The researchers of Beckman Institute of the University of Illinois at Urbana-Champaign have invented a method that deploys ultrashort laser pulses to visualize extracellular vesicles in the tissue samples without using stains or labeling compounds.
Fremont, CA: The growth in the number of these tiny vesicles is known to be linked with cancer wherein cancer cells use them to communicate with each other. Henceforth, microscopically visualizing them could be useful in detecting cancer progression. In the current scenario, the researchers are leveraging labels and stains so that they can see particular structures in tissue samples, like extracellular vesicles. This leads to the creation of extra work and expenses and continuously means that the tissue sample is not usable for any other type of analysis in the future. The researchers have come up with a new imaging technique, which does not require staining or labels.
The imaging method comprises directing ultrashort laser pulses at the imagined tissue sample that helps the researchers to detect the optical signature of the structures. They can even acquire the information about the structure and metabolism of the living tissue. The imaging systems enable them to see many intricate details about the tissue, cells, and functions compared with the current ways of imaging.
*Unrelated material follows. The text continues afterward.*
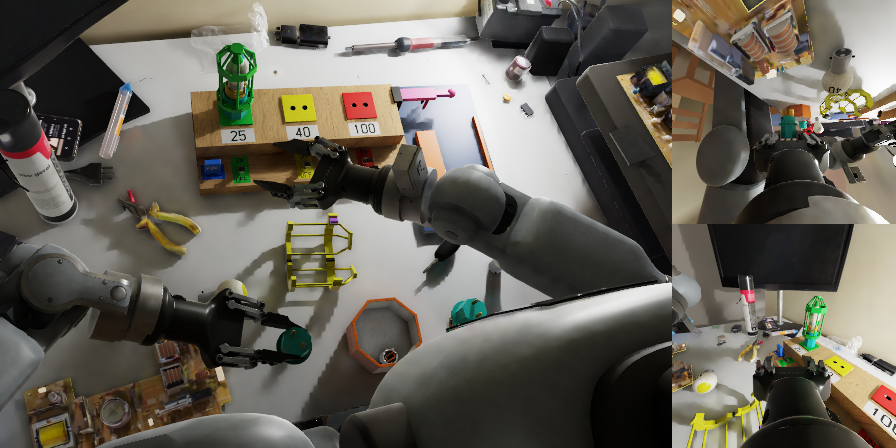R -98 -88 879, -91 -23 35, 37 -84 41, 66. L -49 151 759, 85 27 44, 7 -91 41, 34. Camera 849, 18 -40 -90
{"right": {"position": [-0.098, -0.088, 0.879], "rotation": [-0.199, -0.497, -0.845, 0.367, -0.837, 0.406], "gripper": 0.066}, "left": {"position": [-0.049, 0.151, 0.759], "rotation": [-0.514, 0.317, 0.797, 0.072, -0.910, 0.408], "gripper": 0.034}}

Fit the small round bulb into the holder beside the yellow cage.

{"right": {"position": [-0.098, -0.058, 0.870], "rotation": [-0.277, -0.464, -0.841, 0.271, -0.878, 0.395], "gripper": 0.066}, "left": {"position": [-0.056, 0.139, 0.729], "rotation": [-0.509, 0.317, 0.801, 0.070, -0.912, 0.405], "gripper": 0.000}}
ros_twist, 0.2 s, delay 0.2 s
Various structures within the tissue offer different signals which help the researchers to distinguish between them. Two mechanisms are involved in the imaging. The tissue components emit multiple types of fluorescence that come in different colors, and the other mechanism involves the molecular structures that, when aligned in a certain way, will provide you with a completely different set of colors.
The technique leads to creating some striking images, but it additionally has the potential to help out with the diagnostics. Until now, the researchers have used it to analyze extracellular vesicles, which a mark of tumor progression.
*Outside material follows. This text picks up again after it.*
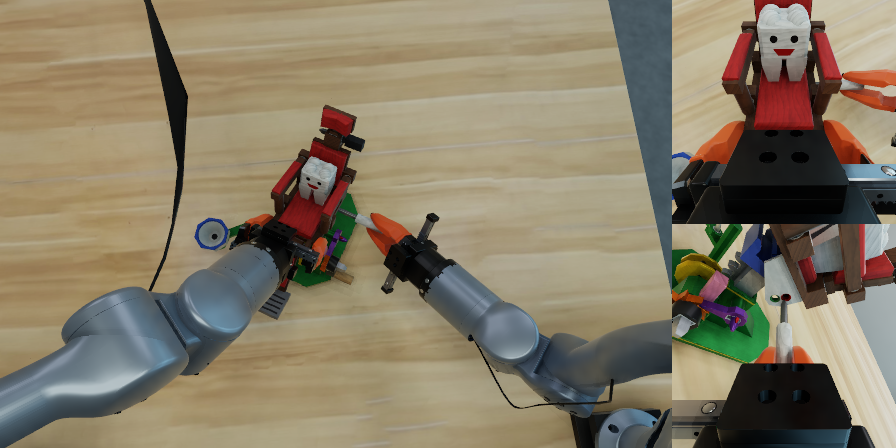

Another application comprises using a technique to discern between cancerous and healthy tissue in tissue samples from the tumor border that is obtained during the surgery to help the surgeons determine if the entire tumor is successfully removed. The researchers are trying to use the label-free technique to see the tissue in the surgical room itself, and after they get the images, they use deep learning, which can act as a differentiator between cancerous and normal breast tissue.